The Kessler colony has been out of contact for nearly six years. Kirk is gravely injured while investigating. What is the colony's dark secret, and how far will Spock go to save his captain?
"Not of That Feather" by Nancy Kippax and Beverly Volker was published in 1975 in Contact #1. It may be read online.
Kirk, Spock, and McCoy beam down to check on a colony that hasn't been heard from in nearly six years--since a year after it was first set up. Upon arriving at the Kessler Colony, they're greeted by Leon Kessler. He explains that their transmitter was "destroyed in a small fire six years ago", hands them his reports on paper, and urges them to hurry away. They become suspicious and investigate a bit; when they are a little away from the colony, Kessler arranges a landslide to kill them. They escape death, but Kirk is trapped. Already suspecting foul play, Spock returns to the village for aid, but Kessler's aid has a price: "Will you beg, Spock? For your Captain's life, will you get down on your knees and beg?"

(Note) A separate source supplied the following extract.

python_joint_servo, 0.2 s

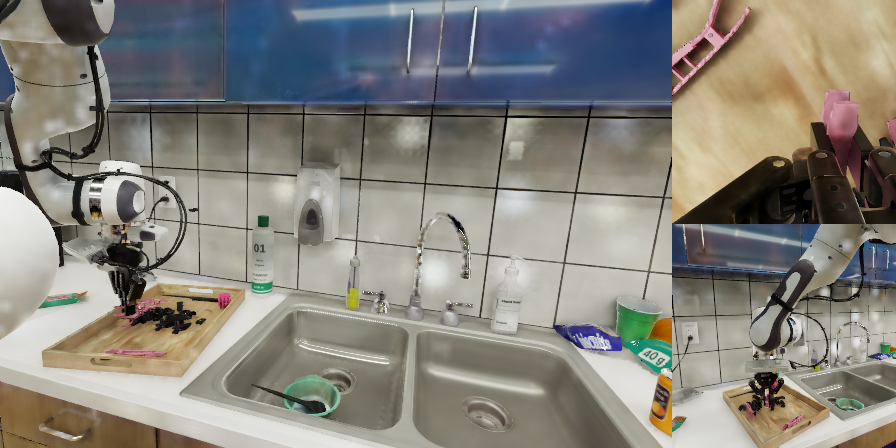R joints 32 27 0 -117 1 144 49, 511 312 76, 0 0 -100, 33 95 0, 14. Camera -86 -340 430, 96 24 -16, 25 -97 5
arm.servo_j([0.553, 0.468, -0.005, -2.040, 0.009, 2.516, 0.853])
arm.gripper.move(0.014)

Eventually, the details are revealed: a plant was discovered on the planet that has the effect of "[making] people passive, obedient, like slaves". Kessler has been giving it to the colonists, and killed any dissenters. Eventually, Kessler is killed (by his sister, Lydra, who had been aiding Spock), his co-conspirators are captured, and Kirk safely returned to the Enterprise for treatment.
The story ends with a reference to Shakespeare's Timon of Athens, which also supplies the title.
The basic plot is okay, reminiscent of the sort of thing we saw on the show, but the scene where Spock is made to beg for Kirk's life and initially refuses--not because he believes it will not help, but out of mere pride--feels rather out of place, and generally Kessler's characterization feels off.
According to a post by Nancy Kippax on 2008-05-06, the plot of this story was stolen from an episode of The Big Valley called "The Iron Box".